Depuis 2005, au moins 2,5 milliards de francs de plus que prévu ont ainsi rempli les caisses des assureurs vie. 2 Après huit ans, un constat clair s’impose : le règlement actuel ne protège pas assez les assurés, qui ne peuvent pas décider où ils sont assurés. Si l’on accepte de tolérer l’activité d’entreprises à but lucratif dans une assurance sociale, alors il faut garantir une meilleure protection.
Changement insuffisant du côté des primes de risques
Qu’il y ait de telles recettes à partager s’explique par des primes de risques exorbitantes. Depuis des années, les primes encaissées pour l’assurance décès et invalidité correspondent en moyenne au double des rentes qui sont effectivement versées pour ces causes. 3 En 2012, 2,7 milliards de francs de primes de risques ont été prélevés pour seulement 1,4 milliard de francs de prestations de décès et d’invalidité versées. En principe sur plusieurs années, les primes devraient correspondre à peu près aux dépenses pour les rentes en cas de décès et d’invalidité. De plus, certaines réserves doivent être autorisées. Mais même avec une pratique très prudente en matière de fixation des primes, les primes encaissées sont excessives. Les assureurs vie prétendent que ce « subventionnement croisé » est nécessaire vu que la loi les oblige à financer des prestations vieillesse trop élevées. C’est clairement contestable pour 2012 : les provisions réalisées pour le financement des prestations vieillesse ont pu être financées avec le revenu des capitaux, donc pas besoin de primes de risques excessives.
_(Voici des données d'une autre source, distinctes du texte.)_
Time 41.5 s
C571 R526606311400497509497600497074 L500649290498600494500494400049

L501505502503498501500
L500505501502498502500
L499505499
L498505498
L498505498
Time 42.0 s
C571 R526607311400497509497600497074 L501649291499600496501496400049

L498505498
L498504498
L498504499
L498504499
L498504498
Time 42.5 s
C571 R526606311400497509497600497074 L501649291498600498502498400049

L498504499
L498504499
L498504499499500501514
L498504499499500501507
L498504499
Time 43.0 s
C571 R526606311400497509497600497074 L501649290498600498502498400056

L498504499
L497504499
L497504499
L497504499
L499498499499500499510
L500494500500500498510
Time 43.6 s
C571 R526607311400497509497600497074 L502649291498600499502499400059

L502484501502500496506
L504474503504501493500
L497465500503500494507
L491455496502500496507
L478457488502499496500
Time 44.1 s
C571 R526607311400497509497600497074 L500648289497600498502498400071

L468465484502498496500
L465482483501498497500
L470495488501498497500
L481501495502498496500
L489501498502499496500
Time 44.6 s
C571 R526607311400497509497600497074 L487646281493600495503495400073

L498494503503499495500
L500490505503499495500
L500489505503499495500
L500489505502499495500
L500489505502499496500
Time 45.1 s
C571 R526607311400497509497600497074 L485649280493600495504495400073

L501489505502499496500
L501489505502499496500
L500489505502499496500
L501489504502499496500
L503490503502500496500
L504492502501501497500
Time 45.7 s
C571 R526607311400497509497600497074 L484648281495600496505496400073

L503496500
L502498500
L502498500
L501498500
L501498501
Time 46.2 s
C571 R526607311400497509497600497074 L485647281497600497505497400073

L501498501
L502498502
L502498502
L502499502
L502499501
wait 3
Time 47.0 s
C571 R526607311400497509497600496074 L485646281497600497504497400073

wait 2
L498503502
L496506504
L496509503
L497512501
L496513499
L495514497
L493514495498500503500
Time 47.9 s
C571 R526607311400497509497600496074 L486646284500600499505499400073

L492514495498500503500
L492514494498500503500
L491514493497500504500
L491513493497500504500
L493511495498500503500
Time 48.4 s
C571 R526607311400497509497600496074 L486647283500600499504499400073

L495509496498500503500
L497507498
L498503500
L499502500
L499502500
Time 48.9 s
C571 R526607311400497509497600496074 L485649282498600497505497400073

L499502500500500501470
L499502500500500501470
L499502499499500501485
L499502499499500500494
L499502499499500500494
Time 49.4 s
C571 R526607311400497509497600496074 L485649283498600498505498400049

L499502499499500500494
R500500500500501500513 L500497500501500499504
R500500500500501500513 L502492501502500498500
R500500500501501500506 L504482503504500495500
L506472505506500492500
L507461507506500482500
Le Conseil fédéral doit brider les pratiques effrontées sur les primes de risques
Les primes de risques servent de sources stables et bienvenues de bénéfices. Le recul des cas d’invalidité n’est pas assez pris en considération dans les données de bases des assureurs. Les primes n’ont que peu baissé. En cas de hausse des cas d’invalidité, les assureurs vie prendraient-ils autant de temps pour actualiser leur base de calcul ? La Finma n’utilise pas sa marge de manœuvre et laisse cette pratique effrontée avoir cours. C’est par un travail de qualité et digne de confiance que les assurances doivent gagner de l’argent dans la prévoyance professionnelle, et non par négligence et par des primes exorbitantes. Il appartient maintenant au Conseil fédéral de fixer les critères des abus dans le cadre de la prévoyance vieillesse 2020. Le besoin d’agir est démontré et urgent.